Não sei se a ordem cronológica dos acontecimentos que aqui serão narrados tem alguma importância. Mas o que aconteceu ou deixou de acontecer no dia de ontem tem uma parcela de influência nos meus infortúnios do meu dia de hoje. Descobri que virei um preguiçoso de marca maior. Um procrastinador crônico. Um doente, sofredor do mal do "deixa pra amanhã/deixa pra depois/depois eu faço". Incrível como no dia de treinar as pernas na academia a preguiça chega de forma violenta! Ontem, segunda, era dia de treinar perna e eu ia direto pra academia, mas resolvi dar uma passadinha em casa para resolver meus tenesmos. Aí o computador ligado, a cama confortável, o soninho e eu acabei decidindo ficar em casa - embasado numa desculpinha mental esfarrapada qualquer - e ir treinar no dia seguinte antes de ir trabalhar - o que significa acordar às 05:45hs. Pessoas que se enganam. Então, como eu ia dizendo, não fui treinar pra ficar em casa descansando - leia-se: "não fazendo porra nenhuma de realmente interessante/produtivo e não descansando merda nenhuma".

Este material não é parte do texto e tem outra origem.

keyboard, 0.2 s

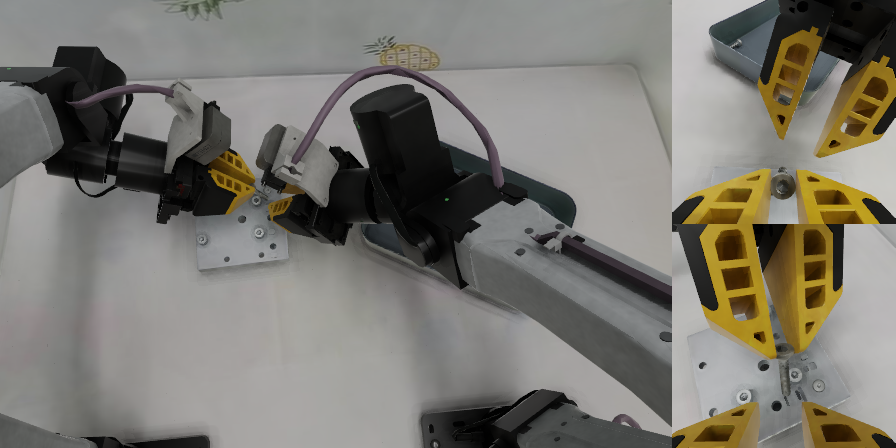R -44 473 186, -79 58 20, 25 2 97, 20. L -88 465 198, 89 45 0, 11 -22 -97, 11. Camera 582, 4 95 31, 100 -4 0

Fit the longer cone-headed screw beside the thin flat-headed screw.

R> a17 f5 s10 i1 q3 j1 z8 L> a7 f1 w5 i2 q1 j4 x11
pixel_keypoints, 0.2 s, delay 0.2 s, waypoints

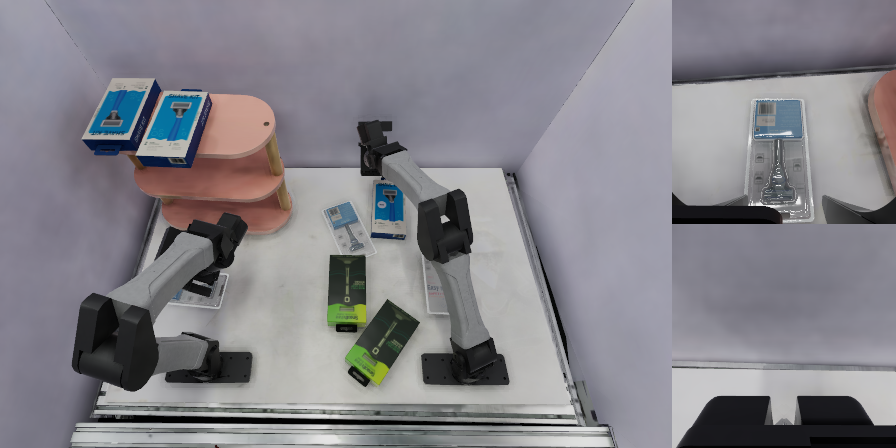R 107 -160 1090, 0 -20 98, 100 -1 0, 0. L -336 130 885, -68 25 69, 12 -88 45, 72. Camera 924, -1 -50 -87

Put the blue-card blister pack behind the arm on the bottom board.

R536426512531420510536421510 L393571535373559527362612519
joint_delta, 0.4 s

(Pausa na digitação. Alguma coisa me incomoda).
Entrei em alguns sites para visualizar a anatomia feminina e fiquei tentado. Me segurei. Tentei lembrar a última vez que tinha feito tal atividade e não consegui me lembrar. Já era alguma coisa, algum progresso no celibato. O que era uma panóplia carnal, vixe Maria, nem saberia mais dizer! Não estava sendo um ano bom nesse campo. Bom, de qualquer forma isso - como qualquer outra coisa que você virá a ler aqui - não importa. Mas foi importante. É importante. Não importa, mas é importante. Saca? Pensei em tomar banho, mas fiquei com preguiça. "Amanhã antes de ir treinar eu tomo".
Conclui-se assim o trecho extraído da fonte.